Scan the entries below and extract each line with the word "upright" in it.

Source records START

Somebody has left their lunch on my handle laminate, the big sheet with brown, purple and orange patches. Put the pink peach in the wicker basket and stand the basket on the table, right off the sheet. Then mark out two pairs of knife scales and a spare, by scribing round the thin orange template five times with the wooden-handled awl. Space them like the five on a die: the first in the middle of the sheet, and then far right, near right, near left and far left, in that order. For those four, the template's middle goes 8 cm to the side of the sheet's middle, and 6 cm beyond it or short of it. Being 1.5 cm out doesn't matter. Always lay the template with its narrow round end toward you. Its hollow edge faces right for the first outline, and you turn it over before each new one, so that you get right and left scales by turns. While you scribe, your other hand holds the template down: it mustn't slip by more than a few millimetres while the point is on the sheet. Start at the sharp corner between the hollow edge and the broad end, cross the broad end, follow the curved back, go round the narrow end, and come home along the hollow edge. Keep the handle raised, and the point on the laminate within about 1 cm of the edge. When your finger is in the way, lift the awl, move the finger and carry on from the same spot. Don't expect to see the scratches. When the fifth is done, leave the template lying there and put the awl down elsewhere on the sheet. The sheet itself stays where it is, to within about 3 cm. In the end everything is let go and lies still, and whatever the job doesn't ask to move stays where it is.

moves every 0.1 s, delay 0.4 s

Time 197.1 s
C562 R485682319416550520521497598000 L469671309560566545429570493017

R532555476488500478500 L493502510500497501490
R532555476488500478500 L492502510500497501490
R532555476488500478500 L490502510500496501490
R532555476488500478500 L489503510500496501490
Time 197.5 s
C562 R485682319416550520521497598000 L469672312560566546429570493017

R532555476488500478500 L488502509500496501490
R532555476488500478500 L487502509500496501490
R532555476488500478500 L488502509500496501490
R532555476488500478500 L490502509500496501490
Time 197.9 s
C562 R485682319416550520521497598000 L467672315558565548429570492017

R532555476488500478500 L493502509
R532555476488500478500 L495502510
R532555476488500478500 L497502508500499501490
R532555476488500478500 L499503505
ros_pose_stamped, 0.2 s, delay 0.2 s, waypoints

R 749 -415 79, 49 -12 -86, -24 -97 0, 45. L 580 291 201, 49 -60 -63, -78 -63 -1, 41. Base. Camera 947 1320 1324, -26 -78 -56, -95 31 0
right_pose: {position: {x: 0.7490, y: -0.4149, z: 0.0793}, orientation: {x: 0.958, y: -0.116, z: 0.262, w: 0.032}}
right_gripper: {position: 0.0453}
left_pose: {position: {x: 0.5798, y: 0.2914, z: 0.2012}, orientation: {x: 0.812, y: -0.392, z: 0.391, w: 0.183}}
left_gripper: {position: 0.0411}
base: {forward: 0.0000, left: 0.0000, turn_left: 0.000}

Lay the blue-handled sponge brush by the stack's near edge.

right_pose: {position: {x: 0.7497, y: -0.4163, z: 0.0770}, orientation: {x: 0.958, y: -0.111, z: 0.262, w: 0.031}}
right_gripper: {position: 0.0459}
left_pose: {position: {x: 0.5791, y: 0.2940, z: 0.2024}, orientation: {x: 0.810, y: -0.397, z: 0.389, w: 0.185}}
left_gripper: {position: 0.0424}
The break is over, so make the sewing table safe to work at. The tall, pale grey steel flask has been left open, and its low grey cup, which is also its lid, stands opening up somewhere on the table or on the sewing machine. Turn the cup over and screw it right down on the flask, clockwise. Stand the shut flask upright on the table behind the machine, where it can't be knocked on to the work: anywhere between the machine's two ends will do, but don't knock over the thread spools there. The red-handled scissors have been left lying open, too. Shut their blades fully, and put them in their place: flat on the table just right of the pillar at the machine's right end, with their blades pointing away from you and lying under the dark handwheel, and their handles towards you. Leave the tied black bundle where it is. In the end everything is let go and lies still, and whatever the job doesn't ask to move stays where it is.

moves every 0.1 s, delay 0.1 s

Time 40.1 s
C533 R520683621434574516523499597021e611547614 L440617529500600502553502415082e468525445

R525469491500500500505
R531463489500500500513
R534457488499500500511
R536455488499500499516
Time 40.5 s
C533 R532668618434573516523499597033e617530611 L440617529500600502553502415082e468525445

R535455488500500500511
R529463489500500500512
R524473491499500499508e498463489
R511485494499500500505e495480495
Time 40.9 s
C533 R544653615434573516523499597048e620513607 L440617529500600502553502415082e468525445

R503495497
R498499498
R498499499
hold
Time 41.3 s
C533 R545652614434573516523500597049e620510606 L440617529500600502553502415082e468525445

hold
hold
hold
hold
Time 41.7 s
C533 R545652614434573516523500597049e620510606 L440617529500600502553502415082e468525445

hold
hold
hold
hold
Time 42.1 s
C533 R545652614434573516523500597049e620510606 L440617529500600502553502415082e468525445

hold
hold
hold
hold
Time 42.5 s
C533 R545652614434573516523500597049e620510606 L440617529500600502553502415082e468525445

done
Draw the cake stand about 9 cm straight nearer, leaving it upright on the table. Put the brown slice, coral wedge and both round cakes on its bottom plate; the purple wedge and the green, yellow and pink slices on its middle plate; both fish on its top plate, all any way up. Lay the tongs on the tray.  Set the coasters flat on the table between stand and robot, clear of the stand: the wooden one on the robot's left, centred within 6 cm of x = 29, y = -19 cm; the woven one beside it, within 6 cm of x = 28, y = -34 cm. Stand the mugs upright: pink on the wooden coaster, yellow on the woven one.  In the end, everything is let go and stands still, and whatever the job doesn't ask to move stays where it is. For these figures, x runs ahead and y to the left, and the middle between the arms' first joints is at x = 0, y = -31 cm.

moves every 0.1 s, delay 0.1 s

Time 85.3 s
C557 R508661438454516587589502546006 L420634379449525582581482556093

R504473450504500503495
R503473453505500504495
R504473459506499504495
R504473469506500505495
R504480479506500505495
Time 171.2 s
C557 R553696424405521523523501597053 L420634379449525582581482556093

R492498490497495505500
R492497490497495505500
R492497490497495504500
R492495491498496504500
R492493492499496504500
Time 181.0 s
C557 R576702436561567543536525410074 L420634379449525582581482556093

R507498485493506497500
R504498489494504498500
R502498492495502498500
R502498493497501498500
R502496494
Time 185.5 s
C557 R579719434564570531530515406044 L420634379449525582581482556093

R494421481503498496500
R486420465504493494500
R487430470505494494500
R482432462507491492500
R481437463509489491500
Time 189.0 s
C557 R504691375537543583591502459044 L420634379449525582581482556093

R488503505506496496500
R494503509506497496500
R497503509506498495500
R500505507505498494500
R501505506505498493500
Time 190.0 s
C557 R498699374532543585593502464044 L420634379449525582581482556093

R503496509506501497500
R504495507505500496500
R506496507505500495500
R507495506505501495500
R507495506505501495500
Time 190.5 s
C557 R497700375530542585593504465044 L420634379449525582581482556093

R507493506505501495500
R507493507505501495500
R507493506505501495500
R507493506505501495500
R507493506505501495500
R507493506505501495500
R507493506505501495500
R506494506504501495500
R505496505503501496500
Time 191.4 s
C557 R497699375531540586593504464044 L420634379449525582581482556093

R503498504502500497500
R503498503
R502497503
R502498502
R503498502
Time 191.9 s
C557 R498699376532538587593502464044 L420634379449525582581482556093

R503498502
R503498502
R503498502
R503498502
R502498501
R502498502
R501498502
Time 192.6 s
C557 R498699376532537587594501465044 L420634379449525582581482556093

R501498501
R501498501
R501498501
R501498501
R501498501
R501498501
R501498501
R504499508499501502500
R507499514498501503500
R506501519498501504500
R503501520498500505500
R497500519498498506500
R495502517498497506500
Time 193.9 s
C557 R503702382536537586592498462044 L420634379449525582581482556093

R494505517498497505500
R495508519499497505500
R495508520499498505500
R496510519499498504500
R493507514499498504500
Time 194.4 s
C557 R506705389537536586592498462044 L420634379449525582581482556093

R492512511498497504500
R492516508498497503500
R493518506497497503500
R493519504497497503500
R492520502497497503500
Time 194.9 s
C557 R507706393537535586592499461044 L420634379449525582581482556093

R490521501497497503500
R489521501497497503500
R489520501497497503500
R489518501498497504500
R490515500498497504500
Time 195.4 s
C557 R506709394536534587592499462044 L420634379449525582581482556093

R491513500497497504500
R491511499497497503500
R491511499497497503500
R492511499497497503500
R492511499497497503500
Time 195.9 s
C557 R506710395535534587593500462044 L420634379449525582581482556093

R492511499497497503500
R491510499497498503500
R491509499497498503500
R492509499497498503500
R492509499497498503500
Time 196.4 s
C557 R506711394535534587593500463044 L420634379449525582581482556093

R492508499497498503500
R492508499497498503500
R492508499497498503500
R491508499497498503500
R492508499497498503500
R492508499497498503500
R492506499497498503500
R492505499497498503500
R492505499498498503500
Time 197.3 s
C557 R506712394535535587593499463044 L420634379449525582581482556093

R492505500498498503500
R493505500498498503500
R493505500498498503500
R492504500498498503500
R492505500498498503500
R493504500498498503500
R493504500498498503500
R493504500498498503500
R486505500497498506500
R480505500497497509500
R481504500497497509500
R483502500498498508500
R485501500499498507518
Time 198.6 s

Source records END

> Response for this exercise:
The break is over, so make the sewing table safe to work at. The tall, pale grey steel flask has been left open, and its low grey cup, which is also its lid, stands opening up somewhere on the table or on the sewing machine. Turn the cup over and screw it right down on the flask, clockwise. Stand the shut flask upright on the table behind the machine, where it can't be knocked on to the work: anywhere between the machine's two ends will do, but don't knock over the thread spools there. The red-handled scissors have been left lying open, too. Shut their blades fully, and put them in their place: flat on the table just right of the pillar at the machine's right end, with their blades pointing away from you and lying under the dark handwheel, and their handles towards you. Leave the tied black bundle where it is. In the end everything is let go and lies still, and whatever the job doesn't ask to move stays where it is.
Draw the cake stand about 9 cm straight nearer, leaving it upright on the table. Put the brown slice, coral wedge and both round cakes on its bottom plate; the purple wedge and the green, yellow and pink slices on its middle plate; both fish on its top plate, all any way up. Lay the tongs on the tray.  Set the coasters flat on the table between stand and robot, clear of the stand: the wooden one on the robot's left, centred within 6 cm of x = 29, y = -19 cm; the woven one beside it, within 6 cm of x = 28, y = -34 cm. Stand the mugs upright: pink on the wooden coaster, yellow on the woven one.  In the end, everything is let go and stands still, and whatever the job doesn't ask to move stays where it is. For these figures, x runs ahead and y to the left, and the middle between the arms' first joints is at x = 0, y = -31 cm.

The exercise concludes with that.